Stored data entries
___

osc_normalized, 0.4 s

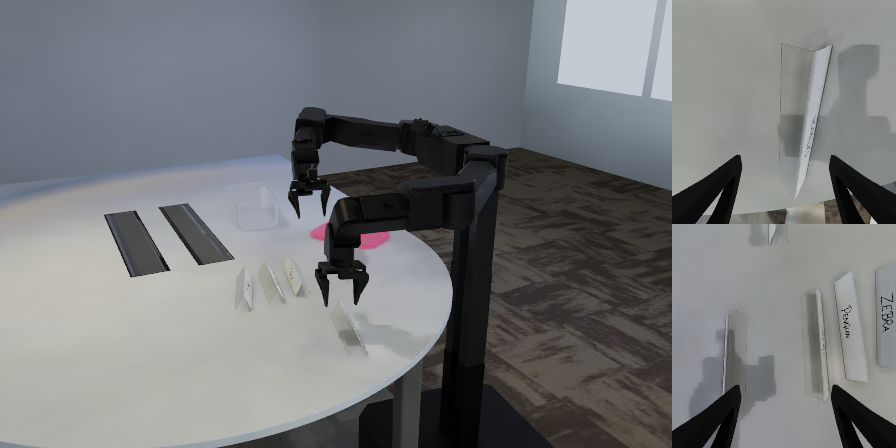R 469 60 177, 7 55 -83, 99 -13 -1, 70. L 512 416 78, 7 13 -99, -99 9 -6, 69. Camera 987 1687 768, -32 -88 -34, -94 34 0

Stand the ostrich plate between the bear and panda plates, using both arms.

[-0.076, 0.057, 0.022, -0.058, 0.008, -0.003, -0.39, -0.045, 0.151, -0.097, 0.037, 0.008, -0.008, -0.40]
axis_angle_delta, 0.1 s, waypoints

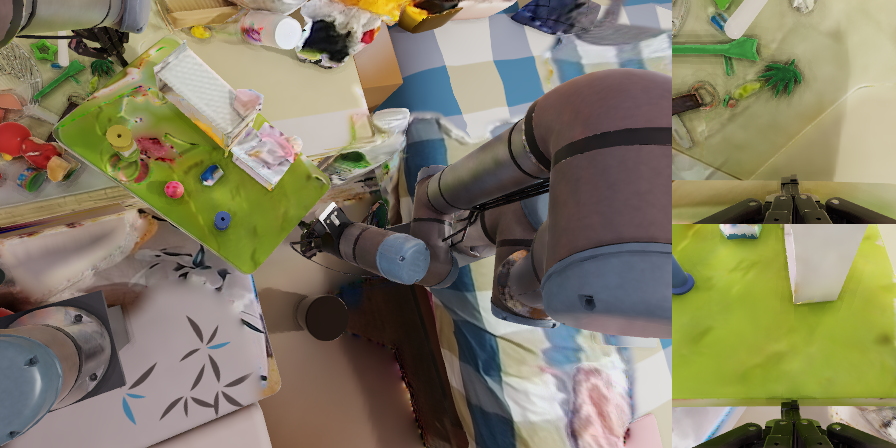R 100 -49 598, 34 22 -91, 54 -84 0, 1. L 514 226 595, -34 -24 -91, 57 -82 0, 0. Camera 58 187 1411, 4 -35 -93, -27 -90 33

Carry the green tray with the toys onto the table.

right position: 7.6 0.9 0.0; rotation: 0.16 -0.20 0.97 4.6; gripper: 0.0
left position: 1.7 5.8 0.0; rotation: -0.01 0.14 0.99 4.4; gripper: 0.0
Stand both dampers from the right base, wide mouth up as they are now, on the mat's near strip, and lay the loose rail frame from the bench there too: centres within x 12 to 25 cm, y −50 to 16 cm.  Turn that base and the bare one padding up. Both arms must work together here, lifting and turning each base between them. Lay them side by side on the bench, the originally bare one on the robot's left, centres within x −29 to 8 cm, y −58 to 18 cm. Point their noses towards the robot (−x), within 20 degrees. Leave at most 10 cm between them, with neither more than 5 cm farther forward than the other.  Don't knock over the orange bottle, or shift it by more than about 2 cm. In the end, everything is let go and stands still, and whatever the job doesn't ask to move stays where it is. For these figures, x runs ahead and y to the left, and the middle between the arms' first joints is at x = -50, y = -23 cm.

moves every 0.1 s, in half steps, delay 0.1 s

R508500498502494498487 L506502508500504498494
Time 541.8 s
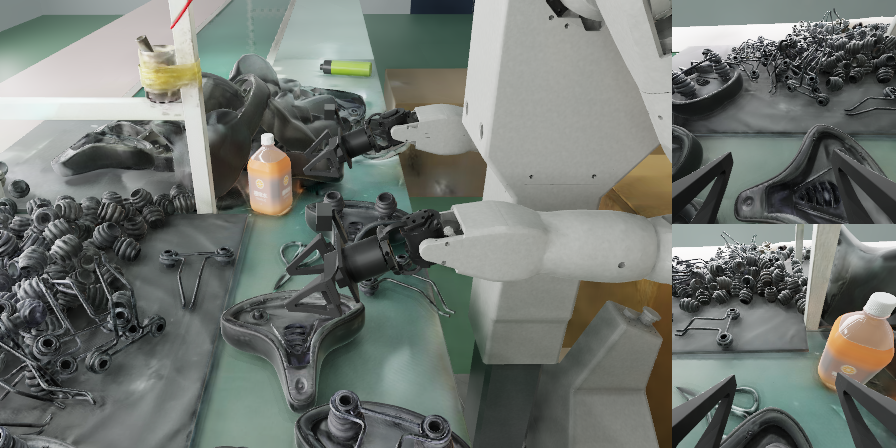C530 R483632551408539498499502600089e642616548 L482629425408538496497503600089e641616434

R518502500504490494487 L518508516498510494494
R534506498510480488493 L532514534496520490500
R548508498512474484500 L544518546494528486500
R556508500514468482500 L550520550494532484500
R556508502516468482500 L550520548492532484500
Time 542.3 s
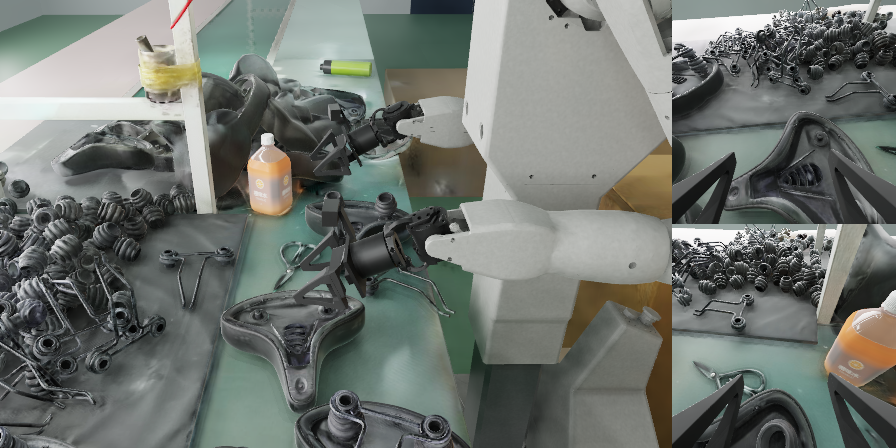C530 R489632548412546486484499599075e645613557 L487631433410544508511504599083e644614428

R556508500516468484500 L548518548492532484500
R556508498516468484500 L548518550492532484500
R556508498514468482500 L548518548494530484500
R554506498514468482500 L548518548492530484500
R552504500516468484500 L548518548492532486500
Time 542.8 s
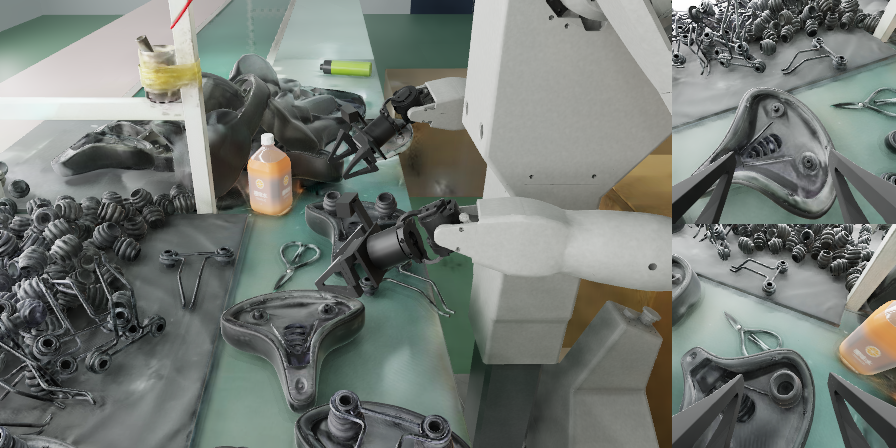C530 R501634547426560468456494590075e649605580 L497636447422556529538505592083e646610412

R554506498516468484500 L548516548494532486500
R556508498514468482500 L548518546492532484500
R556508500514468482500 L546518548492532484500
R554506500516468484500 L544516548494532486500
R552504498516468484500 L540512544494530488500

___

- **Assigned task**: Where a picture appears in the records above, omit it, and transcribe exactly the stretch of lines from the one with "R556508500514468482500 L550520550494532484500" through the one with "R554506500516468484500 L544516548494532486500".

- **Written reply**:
R556508500514468482500 L550520550494532484500
R556508502516468482500 L550520548492532484500
Time 542.3 s
C530 R489632548412546486484499599075e645613557 L487631433410544508511504599083e644614428

R556508500516468484500 L548518548492532484500
R556508498516468484500 L548518550492532484500
R556508498514468482500 L548518548494530484500
R554506498514468482500 L548518548492530484500
R552504500516468484500 L548518548492532486500
Time 542.8 s
C530 R501634547426560468456494590075e649605580 L497636447422556529538505592083e646610412

R554506498516468484500 L548516548494532486500
R556508498514468482500 L548518546492532484500
R556508500514468482500 L546518548492532484500
R554506500516468484500 L544516548494532486500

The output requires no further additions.